Since the x-value [tex]\(3\)[/tex] is associated with two different y-values ([tex]\(2\)[/tex] and [tex]\(5\)[/tex]), this violates the definition of a function.
Thus, the relation that is not a function is the fourth one:
[tex]\[\{(-4, -2), (-1, -1), (3, 2), (3, 5), (7, 10)\}\][/tex]
So, the relation set 4 is not a function.
Let's analyze each relation one by one:
1. Relation 1:
[tex]\[\{(5, 2), (4, 2), (3, 2), (2, 2), (1, 2)\}\][/tex]
- The x-values are [tex]\(\{5, 4, 3, 2, 1\}\)[/tex].
- Each x-value is unique, and no x-value is repeated.
Therefore, the first relation is a function.
2. Relation 2:
[tex]\[\{(-8, -3), (-6, -5), (-4, -2), (-2, -7), (-1, -4)\}\][/tex]
- The x-values are [tex]\(\{-8, -6, -4, -2, -1\}\)[/tex].
- Each x-value is unique, and no x-value is repeated.
Therefore, the second relation is a function.
3. Relation 3:
[tex]\[\{(-6, 4), (-3, -1), (0, 5), (1, -1), (2, 3)\}\][/tex]
- The x-values are [tex]\(\{-6, -3, 0, 1, 2\}\)[/tex].
- Each x-value is unique, and no x-value is repeated.
Therefore, the third relation is a function.
4. Relation 4:
[tex]\[\{(-4, -2), (-1, -1), (3, 2), (3, 5), (7, 10)\}\][/tex]
- The x-values are [tex]\(\{-4, -1, 3, 7\}\)[/tex].
- Here, the x-value [tex]\(3\)[/tex] is repeated with different y-values, specifically [tex]\( (3, 2) \)[/tex] and [tex]\( (3, 5) \)[/tex].
Since the x-value [tex]\(3\)[/tex] is associated with two different y-values ([tex]\(2\)[/tex] and [tex]\(5\)[/tex]), this violates the definition of a function.
Thus, the relation that is not a function is the fourth one:
[tex]\[\{(-4, -2), (-1, -1), (3, 2), (3, 5), (7, 10)\}\][/tex]
So, the relation set 4 is not a function.
Thank you for choosing our platform.

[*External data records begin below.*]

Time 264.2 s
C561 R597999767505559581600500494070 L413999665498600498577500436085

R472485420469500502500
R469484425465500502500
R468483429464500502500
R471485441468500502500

We're dedicated to providing the best answers for all your questions. Visit us again. Thanks for stopping by. We strive to provide the best answers for all your questions. See you again soon. Westonci.ca is committed to providing accurate answers. Come back soon for more trustworthy information.